Таким образом, объектом диссертационного исследования являются международные отношения в Центральной Азии в 1990-е – 2000-е гг., а его предметом – межгосударственные взаимодействия, влиявшие на положение региона в международной системе, и основные характеристики центральноазиатского комплекса международно-политических взаимосвязей.

Цель исследования состоит в выявлении факторов, закономерностей, основных этапов и тенденций становления и развития центральноазиатской подсистемы международных отношений и комплекса ее устойчивых взаимосвязей с международной системой.
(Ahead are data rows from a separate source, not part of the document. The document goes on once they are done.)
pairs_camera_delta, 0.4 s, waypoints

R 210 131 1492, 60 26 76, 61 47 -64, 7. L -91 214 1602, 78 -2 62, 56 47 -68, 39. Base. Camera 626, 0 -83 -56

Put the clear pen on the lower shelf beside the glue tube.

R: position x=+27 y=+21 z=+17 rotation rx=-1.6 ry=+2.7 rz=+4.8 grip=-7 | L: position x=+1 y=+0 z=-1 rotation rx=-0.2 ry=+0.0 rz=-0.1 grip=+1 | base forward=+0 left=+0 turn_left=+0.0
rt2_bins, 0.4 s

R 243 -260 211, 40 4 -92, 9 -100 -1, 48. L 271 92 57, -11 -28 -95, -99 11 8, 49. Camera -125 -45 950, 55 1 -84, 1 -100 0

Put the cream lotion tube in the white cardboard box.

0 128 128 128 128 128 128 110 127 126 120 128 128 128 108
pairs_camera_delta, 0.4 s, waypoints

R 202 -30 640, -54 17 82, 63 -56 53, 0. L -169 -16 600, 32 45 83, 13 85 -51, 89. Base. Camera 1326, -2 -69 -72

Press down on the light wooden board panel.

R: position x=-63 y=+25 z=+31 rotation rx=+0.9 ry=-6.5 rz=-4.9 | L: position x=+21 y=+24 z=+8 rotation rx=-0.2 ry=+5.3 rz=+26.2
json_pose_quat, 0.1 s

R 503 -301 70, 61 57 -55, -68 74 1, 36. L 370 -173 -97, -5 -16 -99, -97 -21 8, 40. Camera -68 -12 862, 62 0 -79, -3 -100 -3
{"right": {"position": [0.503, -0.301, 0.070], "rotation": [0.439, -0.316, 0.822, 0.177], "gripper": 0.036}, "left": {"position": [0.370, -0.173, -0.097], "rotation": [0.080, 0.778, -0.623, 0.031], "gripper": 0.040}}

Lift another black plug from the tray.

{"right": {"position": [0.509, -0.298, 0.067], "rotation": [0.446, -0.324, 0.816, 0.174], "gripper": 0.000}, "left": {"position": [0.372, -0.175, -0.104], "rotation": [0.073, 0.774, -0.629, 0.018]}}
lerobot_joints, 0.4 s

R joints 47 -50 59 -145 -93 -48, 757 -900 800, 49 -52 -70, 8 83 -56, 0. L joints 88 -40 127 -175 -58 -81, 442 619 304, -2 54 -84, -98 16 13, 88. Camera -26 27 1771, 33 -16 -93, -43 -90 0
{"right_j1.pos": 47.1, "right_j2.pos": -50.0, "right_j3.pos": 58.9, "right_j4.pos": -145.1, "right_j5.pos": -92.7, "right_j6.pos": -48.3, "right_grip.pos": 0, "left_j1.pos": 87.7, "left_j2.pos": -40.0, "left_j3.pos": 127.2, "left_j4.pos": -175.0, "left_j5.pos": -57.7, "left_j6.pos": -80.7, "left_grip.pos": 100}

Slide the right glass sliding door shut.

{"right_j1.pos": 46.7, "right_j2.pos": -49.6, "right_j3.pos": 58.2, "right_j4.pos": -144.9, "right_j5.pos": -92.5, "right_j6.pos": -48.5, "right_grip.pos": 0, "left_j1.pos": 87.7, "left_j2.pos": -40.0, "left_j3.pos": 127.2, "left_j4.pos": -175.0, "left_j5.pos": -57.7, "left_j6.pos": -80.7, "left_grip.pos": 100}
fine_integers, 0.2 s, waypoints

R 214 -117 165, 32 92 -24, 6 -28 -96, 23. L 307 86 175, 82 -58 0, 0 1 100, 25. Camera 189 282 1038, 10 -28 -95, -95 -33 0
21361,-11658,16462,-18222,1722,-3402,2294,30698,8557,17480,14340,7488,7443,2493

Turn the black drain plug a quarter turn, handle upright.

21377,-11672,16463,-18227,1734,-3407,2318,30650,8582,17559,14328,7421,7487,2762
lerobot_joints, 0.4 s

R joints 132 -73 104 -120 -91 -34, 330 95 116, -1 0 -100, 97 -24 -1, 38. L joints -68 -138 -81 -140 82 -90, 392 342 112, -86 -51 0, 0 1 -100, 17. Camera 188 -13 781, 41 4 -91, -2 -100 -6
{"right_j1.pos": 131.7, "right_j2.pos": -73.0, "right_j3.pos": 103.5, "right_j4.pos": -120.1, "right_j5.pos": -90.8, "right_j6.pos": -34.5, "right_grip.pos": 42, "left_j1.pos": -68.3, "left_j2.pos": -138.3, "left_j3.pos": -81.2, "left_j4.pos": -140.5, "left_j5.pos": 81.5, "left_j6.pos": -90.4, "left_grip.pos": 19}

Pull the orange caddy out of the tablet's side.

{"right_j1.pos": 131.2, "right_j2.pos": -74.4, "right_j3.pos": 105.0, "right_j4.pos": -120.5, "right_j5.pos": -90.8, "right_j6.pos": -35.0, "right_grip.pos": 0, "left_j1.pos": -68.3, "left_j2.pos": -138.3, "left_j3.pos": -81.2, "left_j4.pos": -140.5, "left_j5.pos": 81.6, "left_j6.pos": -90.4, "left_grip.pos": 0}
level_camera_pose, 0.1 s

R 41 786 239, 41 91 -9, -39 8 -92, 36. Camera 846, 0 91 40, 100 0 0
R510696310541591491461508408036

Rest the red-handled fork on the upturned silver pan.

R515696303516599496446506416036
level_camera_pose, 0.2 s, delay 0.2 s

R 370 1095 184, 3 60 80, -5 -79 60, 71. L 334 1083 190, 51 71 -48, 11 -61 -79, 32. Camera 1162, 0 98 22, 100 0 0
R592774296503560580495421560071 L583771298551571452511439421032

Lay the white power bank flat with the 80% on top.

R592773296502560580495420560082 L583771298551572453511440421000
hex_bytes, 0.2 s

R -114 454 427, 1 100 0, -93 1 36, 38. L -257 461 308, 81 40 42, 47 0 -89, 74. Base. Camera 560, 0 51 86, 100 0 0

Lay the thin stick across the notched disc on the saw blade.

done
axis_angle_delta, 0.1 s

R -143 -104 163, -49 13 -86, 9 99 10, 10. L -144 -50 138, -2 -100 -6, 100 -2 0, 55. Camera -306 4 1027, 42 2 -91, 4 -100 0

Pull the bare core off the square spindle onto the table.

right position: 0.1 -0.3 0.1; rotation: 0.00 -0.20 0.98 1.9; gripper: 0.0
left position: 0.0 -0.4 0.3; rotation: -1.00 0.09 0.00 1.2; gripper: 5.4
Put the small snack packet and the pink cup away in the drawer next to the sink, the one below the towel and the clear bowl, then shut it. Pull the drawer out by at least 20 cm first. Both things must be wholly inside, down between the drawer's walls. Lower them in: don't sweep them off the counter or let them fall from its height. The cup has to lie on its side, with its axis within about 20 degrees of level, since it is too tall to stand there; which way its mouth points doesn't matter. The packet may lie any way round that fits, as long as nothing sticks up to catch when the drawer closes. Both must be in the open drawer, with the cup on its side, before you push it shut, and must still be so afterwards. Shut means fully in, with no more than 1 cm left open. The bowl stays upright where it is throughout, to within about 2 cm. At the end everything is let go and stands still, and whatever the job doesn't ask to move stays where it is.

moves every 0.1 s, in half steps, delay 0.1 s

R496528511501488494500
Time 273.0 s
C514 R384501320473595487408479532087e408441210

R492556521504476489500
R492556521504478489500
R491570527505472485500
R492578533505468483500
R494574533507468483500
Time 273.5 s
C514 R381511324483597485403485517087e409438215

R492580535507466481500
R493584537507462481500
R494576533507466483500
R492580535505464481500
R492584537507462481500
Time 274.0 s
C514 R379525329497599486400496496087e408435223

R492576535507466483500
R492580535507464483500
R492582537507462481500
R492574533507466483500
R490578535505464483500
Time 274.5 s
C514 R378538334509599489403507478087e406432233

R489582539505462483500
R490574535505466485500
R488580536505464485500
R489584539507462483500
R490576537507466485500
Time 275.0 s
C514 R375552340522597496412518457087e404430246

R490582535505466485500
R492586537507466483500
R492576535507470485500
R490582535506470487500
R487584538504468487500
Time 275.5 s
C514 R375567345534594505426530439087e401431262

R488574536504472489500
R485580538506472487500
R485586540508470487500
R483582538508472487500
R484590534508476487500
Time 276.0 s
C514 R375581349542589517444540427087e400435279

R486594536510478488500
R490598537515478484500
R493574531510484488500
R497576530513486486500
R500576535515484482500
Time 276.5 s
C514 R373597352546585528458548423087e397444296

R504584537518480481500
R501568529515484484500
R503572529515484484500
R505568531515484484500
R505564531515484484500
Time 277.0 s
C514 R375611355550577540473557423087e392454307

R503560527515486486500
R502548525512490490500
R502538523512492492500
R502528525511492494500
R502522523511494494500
Цель исследования раскрывается в его задачах:

- проследить формирование и эволюцию структурных характеристик центральноазиатской подсистемы международных отношений;

- выявить основные этапы и тенденции становления и развития внешней политики центральноазиатских государств;

- реконструировать историю и раскрыть внутреннюю логику центральноазиатской политики России, Китая, удаленных «центров силы» - США, Европейского Союза и Японии, ведущих государств Среднего Востока и Южной Азии – Турции, Ирана, Индии и Пакистана;

- выявить основные сферы, оценить масштабы и формы регионального присутствия и влияния внешних акторов, проявлявших устойчивый, реализованный в политических действиях интерес к Центральной Азии;

- проанализировать политику внешних акторов в регионе с точки зрения их воздействия на структурные характеристики центральноазиатской подсистемы.

Хронологические рамки исследования охватывают период, открывшийся распадом Советского Союза и явившийся временем становления государственности центральноазиатских стран и формирования региональной подсистемы международных отношений. Эти процессы происходили на фоне и под влиянием трансформаций международной системы, стержнем которой стала конструкция, получившая название «плюралистической однополярности». За верхнюю границу исследования принимается 2009 г., одновременно отмеченный резко ускорившимся втягиванием Центральной Азии в сферу экономического притяжения Китая и отчетливо обозначившимся движением России и Казахстана к качественно более высокому уровню консолидации двустороннего союза – интеграции таможенных систем и формированию единого экономического пространства.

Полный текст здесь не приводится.